MXNet Forum

Example SSD cannot load model if trained with resnet50


I trained an SSD model via SageMaker that is AFAIK uses the code.

After training the model is expected to be converted to a “deployable” state which removes the loss symbols by running the script. Afterwards, I load the model with the following code:

sym, arg_params, aux_params = mx.model.load_checkpoint(‘deploy_ssd_vgg16_reduced_512’, 0)
mod = mx.mod.Module(symbol=sym, context=ctx, label_names=None)
mod.bind(for_training=False, data_shapes=[(‘data’, (1,3,512,512))],
mod.set_params(arg_params, aux_params, allow_extra=True)

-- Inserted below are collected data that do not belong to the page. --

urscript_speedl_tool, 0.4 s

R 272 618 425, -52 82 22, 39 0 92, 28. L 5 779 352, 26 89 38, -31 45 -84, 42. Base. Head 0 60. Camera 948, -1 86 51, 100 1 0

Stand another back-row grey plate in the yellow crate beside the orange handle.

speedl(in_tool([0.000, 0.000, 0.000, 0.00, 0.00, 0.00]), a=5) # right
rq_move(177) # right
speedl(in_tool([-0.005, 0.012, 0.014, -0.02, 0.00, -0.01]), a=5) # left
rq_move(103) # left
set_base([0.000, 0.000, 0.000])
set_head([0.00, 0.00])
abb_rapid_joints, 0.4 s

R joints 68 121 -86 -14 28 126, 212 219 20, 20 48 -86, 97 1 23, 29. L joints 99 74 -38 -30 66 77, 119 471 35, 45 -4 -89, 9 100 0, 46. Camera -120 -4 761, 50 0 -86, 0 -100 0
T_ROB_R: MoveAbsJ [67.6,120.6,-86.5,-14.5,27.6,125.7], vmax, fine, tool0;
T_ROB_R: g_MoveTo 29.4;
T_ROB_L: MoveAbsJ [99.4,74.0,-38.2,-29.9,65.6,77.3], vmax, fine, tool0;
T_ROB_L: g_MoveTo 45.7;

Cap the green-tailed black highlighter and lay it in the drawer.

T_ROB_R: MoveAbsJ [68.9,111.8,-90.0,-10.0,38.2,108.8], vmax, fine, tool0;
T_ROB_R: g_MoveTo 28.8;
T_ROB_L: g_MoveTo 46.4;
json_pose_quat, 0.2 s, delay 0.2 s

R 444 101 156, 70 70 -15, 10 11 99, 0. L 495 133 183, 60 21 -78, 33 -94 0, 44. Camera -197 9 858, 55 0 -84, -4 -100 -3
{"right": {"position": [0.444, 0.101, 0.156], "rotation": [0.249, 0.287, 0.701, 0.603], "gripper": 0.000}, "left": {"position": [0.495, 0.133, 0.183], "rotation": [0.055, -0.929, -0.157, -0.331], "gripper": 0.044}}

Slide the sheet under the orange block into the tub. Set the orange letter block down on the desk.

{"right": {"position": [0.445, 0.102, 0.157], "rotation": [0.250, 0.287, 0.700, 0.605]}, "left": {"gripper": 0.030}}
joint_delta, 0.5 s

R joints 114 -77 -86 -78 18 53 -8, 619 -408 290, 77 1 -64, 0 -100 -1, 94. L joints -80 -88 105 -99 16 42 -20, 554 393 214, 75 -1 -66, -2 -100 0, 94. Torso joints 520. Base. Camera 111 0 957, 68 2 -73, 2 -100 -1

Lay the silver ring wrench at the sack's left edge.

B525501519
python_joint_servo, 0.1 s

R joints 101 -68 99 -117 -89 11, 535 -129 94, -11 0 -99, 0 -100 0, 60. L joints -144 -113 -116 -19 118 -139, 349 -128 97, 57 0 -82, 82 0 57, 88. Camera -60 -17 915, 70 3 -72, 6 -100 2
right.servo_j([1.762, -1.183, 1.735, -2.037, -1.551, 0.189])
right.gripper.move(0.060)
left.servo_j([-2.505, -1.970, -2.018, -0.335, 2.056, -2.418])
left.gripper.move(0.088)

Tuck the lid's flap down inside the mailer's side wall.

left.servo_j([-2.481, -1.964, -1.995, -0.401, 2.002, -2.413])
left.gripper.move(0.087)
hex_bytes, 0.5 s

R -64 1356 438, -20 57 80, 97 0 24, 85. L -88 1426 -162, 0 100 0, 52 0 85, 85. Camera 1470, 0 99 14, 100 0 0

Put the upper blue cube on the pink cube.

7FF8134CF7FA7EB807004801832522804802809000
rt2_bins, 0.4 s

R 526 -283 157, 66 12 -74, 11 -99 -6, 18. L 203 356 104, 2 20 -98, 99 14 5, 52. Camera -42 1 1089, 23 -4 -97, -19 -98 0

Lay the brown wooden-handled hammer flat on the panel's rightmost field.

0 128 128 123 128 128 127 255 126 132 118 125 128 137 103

This works fine as long as the model is trained with a VGG feature extractor. However, Sagemaker (and hence the example code) allows training with resnet50 which produces a model that can be converted with but the resulting model cannot be loaded anymore with the above code. The error I am getting is:

RuntimeError: _plus12_cls_pred_conv_bias is not presented

And indeed the BN params and few other are missing from the param file. Maybe the deploy script is bugged with resnet50?



so looking at the deploy script it seems it gets the network symbols from so there might be a bug in the config definitions for resnet. Haven’t been able to pin-point what exactly though


Thanks for the reply. Turns out it was a SageMaker bug producing wrong model files.